Level setting is ensuring you don’t have any outliers. In ControlUp, it can be used in conjunction with the real-time triggers. The real-time triggers work by doing evaluations when state changes. But if resources are already in a target state then the real-time trigger won’t fire. An example of level-setting for the real-time triggers:
A cloud customer wants to shutdown unused machines after 5PM. In order to configure this with the real-time triggers we’d set a schedule to only active the trigger after 5PM and set a filter for the user sessions equals zero. The result of this configuration would be any machine that has the user session metric drop to zero after 5PM will shutdown. But what about machines that had zero user sessions as the clock ticked to 5PM? They would be left alone.
With Scheduled Triggers, you can create a trigger that shuts down any machine with 0 user sessions at exactly 5PM. This now level-sets the environment by removing any anomalies (machines with zero users at 5PM) allowing the real-time trigger to operate against all other machine resources with user sessions greater than zero.
One of the biggest challenges of scheduled tasks is managing them.
Microsoft really only offers Group Policy as a way to centrally manage scheduled tasks. And there have been challenges!
In 2014 there was a big change in using Group Policy to distribute scheduled tasks—credentials for scheduled tasks were stored in XML files in the SYSVOL share. Since credentials stored this way could be easily reversed, Microsoft has removed this capability altogether.
ControlUp stores credentials securely and communicates with the ControlUp Agents using secured communication channels. With this, Scheduled Triggers can use credentials stored in ControlUp to run the tasks under specific user accounts.
In addition to how ControlUp manages credentials, the triggers window will be where you manage your scheduled triggers. They appear with a little scheduled triggers icon for easy identification.

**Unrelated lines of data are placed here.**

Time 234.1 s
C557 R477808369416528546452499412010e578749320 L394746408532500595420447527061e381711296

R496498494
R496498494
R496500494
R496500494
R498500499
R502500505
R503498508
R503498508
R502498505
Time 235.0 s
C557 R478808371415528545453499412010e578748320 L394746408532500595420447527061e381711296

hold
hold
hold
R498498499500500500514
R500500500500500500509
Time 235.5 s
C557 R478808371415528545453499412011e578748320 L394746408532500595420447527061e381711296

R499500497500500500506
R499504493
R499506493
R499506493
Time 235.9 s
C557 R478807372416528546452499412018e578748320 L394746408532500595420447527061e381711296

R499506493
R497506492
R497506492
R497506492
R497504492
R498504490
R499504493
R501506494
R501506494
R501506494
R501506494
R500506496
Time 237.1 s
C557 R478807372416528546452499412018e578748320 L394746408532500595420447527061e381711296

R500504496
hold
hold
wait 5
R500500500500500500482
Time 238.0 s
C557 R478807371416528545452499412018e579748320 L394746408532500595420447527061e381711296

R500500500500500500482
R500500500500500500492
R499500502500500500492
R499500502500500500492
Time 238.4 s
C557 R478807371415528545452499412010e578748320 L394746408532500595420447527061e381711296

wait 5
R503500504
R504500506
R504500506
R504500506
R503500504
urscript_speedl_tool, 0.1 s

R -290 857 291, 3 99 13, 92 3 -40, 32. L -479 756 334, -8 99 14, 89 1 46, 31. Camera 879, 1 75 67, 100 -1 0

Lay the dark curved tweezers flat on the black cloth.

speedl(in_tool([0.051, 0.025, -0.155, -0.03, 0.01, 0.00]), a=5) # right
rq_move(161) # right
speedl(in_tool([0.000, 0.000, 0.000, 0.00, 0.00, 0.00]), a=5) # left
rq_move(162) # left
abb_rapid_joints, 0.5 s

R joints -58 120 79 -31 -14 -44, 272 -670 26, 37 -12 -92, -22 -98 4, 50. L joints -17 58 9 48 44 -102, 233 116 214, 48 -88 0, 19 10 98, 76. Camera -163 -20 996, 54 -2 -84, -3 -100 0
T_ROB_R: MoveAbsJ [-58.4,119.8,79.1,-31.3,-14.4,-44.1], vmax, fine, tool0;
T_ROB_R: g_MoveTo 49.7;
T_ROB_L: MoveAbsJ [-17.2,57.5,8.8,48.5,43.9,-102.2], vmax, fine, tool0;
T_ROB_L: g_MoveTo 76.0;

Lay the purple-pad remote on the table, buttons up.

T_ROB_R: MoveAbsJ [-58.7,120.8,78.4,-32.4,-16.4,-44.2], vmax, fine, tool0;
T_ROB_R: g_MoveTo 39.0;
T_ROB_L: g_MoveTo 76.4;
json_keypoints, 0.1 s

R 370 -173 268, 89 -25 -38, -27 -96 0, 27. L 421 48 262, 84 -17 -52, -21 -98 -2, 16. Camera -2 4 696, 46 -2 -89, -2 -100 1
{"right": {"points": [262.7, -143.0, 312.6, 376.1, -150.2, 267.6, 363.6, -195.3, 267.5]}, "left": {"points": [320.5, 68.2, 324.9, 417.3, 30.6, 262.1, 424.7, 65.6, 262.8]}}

Enabling and disabling Scheduled Triggers is a snap! Just click the check box to enable or disable them! Easy as pie.
Scheduled triggers help complete the automation story ControlUp brings to the table. By executing on a schedule, filtering to specific resources, and against multiple levels of objects—ControlUp can take your environment to the next level! From generating health reports, level setting, or taking actions against objects, ControlUp really can do it all.